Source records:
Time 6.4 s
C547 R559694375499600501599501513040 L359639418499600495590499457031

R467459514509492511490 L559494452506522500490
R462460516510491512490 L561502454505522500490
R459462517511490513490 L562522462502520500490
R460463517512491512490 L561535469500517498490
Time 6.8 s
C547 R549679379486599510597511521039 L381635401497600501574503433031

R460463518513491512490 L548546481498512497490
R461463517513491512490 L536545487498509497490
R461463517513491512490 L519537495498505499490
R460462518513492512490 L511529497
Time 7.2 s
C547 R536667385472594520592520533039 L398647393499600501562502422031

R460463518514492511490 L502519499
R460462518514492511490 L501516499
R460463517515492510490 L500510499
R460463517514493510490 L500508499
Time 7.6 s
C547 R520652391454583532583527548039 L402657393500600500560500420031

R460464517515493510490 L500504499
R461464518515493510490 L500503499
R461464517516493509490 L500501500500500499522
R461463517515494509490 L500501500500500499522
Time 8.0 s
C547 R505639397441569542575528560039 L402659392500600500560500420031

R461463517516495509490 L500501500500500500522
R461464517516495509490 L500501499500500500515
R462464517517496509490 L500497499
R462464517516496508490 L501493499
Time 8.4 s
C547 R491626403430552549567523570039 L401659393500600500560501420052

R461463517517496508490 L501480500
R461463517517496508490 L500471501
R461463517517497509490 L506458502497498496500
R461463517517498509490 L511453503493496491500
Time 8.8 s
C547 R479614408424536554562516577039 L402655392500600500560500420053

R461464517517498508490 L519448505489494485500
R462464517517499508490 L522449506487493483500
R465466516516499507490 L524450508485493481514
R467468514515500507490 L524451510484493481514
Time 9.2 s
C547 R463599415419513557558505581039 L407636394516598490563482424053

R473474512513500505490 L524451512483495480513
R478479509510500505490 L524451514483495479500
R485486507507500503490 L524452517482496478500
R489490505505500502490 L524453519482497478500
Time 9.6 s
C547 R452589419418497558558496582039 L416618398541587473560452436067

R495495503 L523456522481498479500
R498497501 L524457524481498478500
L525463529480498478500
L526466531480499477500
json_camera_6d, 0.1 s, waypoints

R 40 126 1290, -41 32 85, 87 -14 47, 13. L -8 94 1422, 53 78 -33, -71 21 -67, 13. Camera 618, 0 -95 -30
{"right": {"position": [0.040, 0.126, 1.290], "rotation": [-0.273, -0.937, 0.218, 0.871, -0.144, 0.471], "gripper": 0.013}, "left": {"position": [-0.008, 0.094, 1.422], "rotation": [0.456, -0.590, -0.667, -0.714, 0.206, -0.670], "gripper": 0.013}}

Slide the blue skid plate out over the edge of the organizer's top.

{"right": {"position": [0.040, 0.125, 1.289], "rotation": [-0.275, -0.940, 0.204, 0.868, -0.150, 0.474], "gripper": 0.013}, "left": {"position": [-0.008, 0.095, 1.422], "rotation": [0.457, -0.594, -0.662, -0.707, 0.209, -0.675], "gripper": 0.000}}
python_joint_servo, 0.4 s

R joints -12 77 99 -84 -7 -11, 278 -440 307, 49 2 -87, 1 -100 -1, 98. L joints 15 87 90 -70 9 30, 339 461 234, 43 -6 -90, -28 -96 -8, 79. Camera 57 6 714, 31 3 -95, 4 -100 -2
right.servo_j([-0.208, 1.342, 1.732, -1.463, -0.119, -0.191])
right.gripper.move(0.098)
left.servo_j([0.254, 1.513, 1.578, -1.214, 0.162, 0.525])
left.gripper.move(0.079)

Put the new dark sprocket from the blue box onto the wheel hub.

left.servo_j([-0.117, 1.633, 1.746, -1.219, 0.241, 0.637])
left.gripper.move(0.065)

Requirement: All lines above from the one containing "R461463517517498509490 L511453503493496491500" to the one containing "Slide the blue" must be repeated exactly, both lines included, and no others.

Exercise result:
R461463517517498509490 L511453503493496491500
Time 8.8 s
C547 R479614408424536554562516577039 L402655392500600500560500420053

R461464517517498508490 L519448505489494485500
R462464517517499508490 L522449506487493483500
R465466516516499507490 L524450508485493481514
R467468514515500507490 L524451510484493481514
Time 9.2 s
C547 R463599415419513557558505581039 L407636394516598490563482424053

R473474512513500505490 L524451512483495480513
R478479509510500505490 L524451514483495479500
R485486507507500503490 L524452517482496478500
R489490505505500502490 L524453519482497478500
Time 9.6 s
C547 R452589419418497558558496582039 L416618398541587473560452436067

R495495503 L523456522481498479500
R498497501 L524457524481498478500
L525463529480498478500
L526466531480499477500
json_camera_6d, 0.1 s, waypoints

R 40 126 1290, -41 32 85, 87 -14 47, 13. L -8 94 1422, 53 78 -33, -71 21 -67, 13. Camera 618, 0 -95 -30
{"right": {"position": [0.040, 0.126, 1.290], "rotation": [-0.273, -0.937, 0.218, 0.871, -0.144, 0.471], "gripper": 0.013}, "left": {"position": [-0.008, 0.094, 1.422], "rotation": [0.456, -0.590, -0.667, -0.714, 0.206, -0.670], "gripper": 0.013}}

Slide the blue skid plate out over the edge of the organizer's top.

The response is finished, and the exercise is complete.